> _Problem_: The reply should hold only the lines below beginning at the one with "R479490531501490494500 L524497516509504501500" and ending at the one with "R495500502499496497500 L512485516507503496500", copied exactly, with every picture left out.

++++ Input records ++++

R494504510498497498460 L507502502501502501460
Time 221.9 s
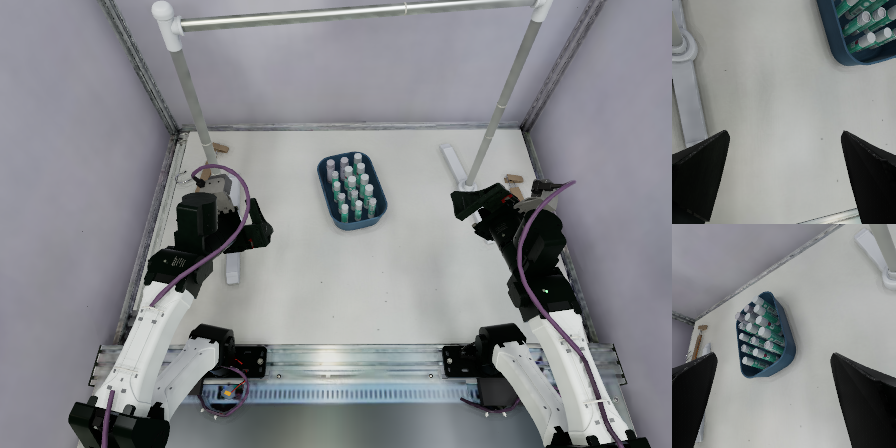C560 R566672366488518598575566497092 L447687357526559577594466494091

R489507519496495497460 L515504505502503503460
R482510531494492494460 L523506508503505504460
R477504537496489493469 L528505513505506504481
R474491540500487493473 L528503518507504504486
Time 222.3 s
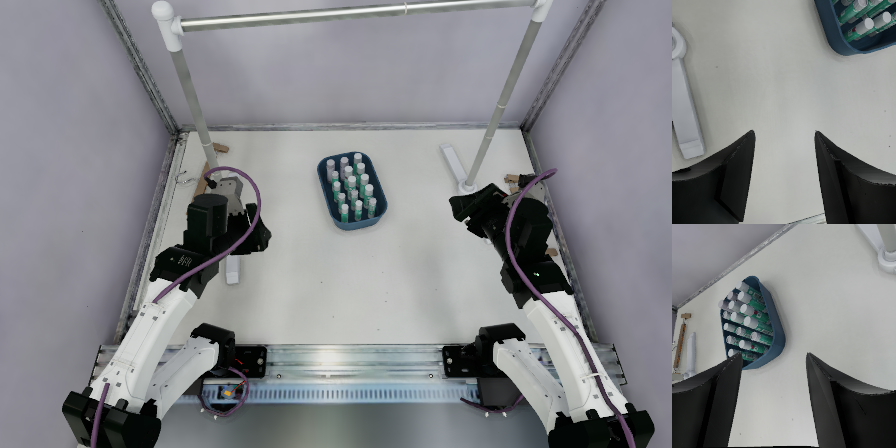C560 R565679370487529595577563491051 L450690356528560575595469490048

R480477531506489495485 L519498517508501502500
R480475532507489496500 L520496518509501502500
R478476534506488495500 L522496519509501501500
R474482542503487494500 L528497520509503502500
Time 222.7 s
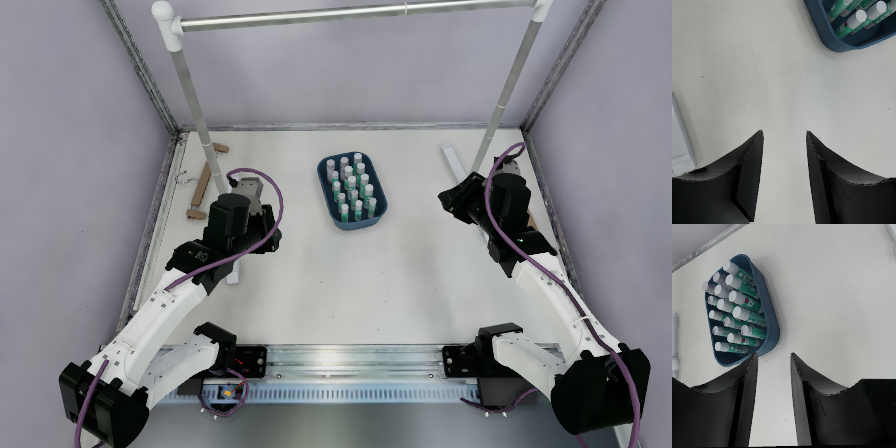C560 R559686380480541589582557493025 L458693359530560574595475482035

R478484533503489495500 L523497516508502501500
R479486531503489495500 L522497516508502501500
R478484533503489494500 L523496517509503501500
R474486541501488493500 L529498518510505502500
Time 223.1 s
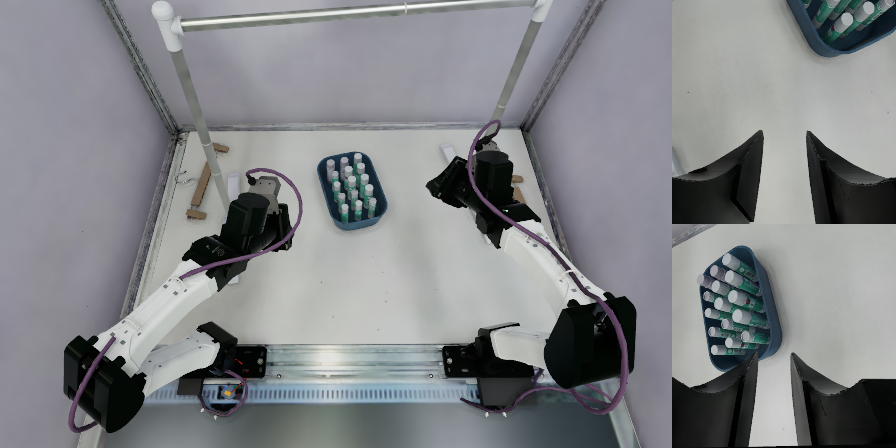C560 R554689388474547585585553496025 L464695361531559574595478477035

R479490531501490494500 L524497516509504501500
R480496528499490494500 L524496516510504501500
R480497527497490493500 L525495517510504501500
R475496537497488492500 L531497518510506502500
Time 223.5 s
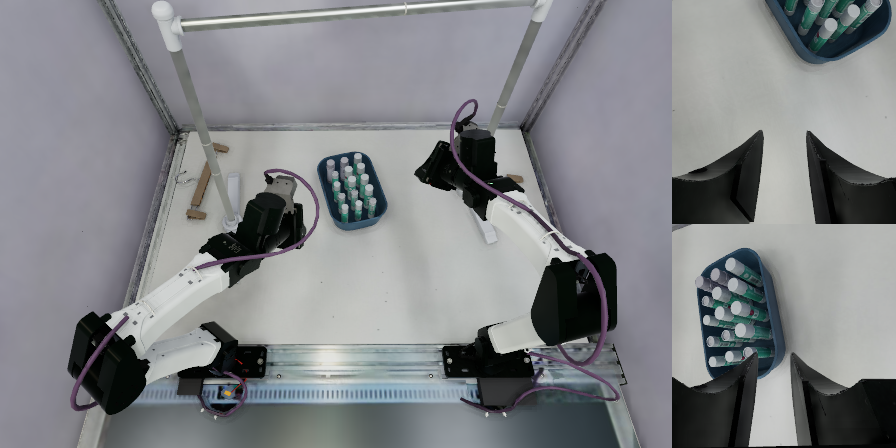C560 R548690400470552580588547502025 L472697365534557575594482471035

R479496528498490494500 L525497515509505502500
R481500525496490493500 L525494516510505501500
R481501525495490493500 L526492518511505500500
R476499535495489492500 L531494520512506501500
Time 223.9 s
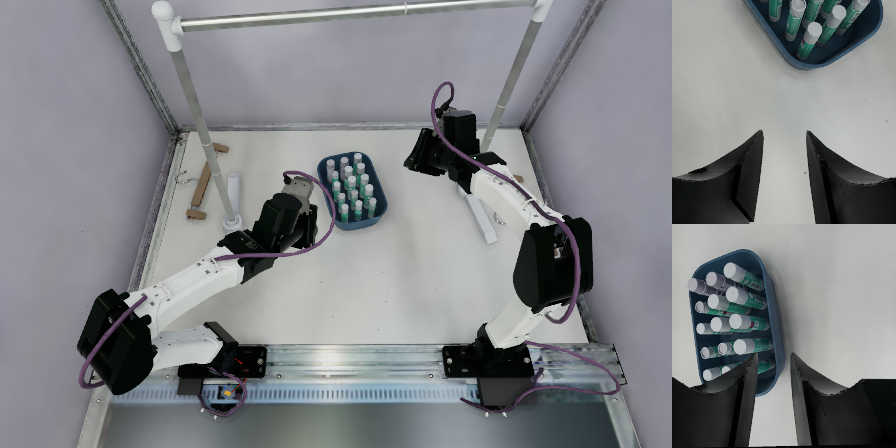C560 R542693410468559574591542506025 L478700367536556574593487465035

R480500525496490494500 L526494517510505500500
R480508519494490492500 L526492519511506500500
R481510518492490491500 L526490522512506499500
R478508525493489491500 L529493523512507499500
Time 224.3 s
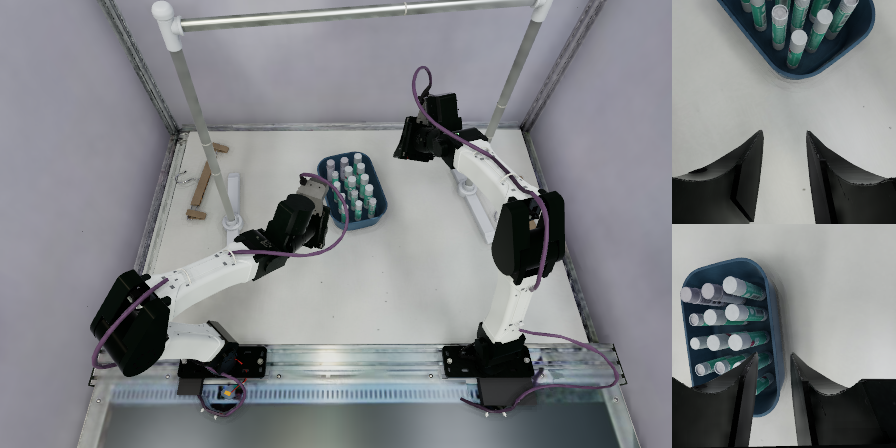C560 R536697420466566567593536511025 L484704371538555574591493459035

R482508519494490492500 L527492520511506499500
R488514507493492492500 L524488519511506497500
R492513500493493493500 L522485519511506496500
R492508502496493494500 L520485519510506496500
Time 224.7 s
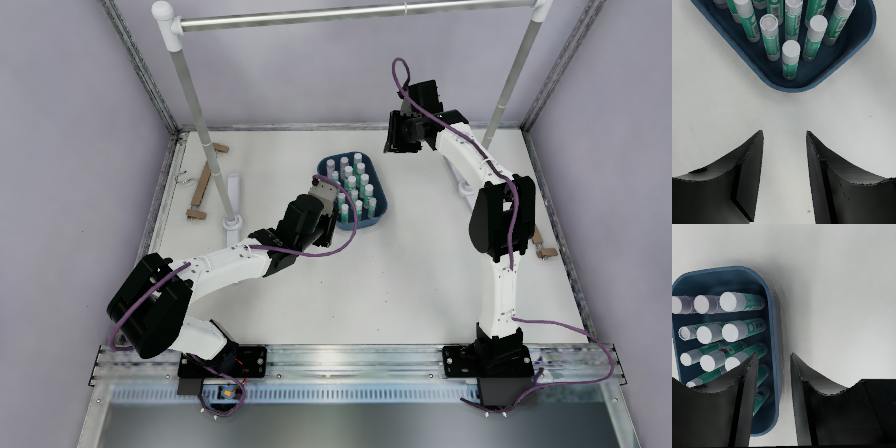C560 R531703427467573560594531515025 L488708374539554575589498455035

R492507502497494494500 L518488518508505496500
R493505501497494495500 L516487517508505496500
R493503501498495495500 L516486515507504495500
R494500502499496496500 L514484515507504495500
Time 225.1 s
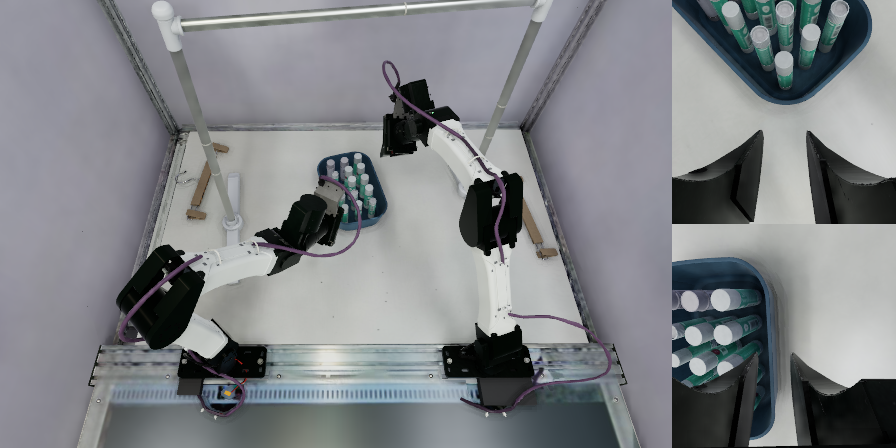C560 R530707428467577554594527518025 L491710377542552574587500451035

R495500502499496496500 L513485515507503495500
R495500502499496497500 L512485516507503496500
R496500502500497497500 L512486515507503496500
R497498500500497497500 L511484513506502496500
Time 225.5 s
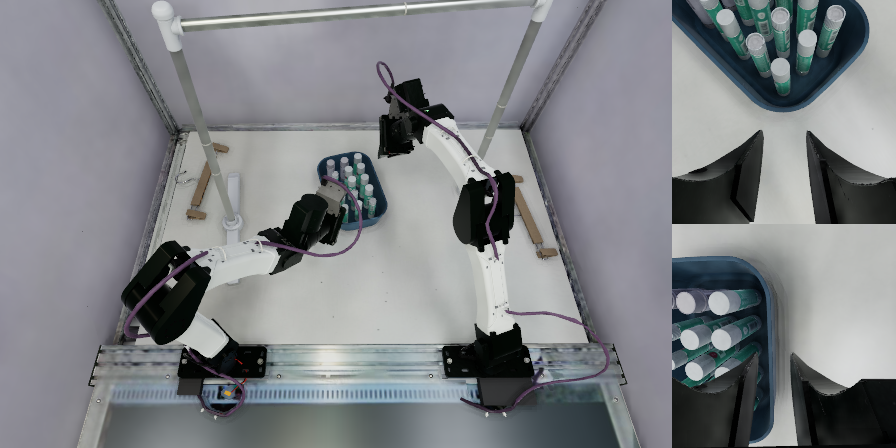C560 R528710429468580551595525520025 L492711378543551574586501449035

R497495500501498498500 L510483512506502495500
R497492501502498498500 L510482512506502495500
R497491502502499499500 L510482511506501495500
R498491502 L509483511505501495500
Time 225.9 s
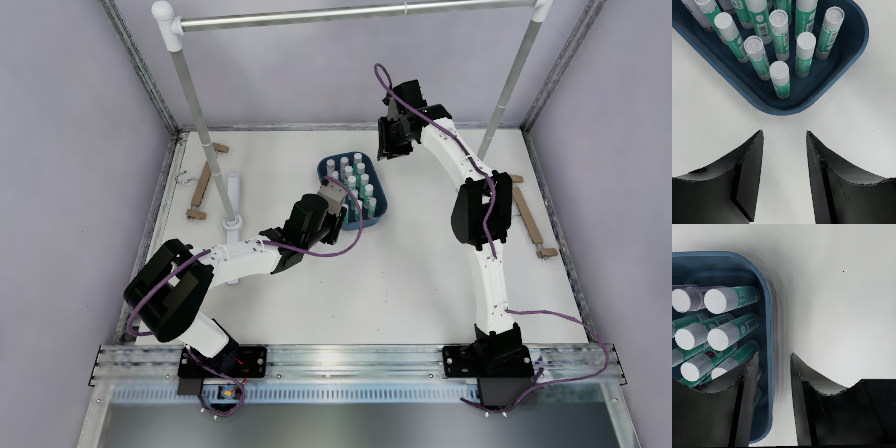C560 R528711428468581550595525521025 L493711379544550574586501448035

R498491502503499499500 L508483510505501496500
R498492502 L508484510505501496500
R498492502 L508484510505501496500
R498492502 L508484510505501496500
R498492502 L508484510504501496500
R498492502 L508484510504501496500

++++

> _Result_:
R479490531501490494500 L524497516509504501500
R480496528499490494500 L524496516510504501500
R480497527497490493500 L525495517510504501500
R475496537497488492500 L531497518510506502500
Time 223.5 s
C560 R548690400470552580588547502025 L472697365534557575594482471035

R479496528498490494500 L525497515509505502500
R481500525496490493500 L525494516510505501500
R481501525495490493500 L526492518511505500500
R476499535495489492500 L531494520512506501500
Time 223.9 s
C560 R542693410468559574591542506025 L478700367536556574593487465035

R480500525496490494500 L526494517510505500500
R480508519494490492500 L526492519511506500500
R481510518492490491500 L526490522512506499500
R478508525493489491500 L529493523512507499500
Time 224.3 s
C560 R536697420466566567593536511025 L484704371538555574591493459035

R482508519494490492500 L527492520511506499500
R488514507493492492500 L524488519511506497500
R492513500493493493500 L522485519511506496500
R492508502496493494500 L520485519510506496500
Time 224.7 s
C560 R531703427467573560594531515025 L488708374539554575589498455035

R492507502497494494500 L518488518508505496500
R493505501497494495500 L516487517508505496500
R493503501498495495500 L516486515507504495500
R494500502499496496500 L514484515507504495500
Time 225.1 s
C560 R530707428467577554594527518025 L491710377542552574587500451035

R495500502499496496500 L513485515507503495500
R495500502499496497500 L512485516507503496500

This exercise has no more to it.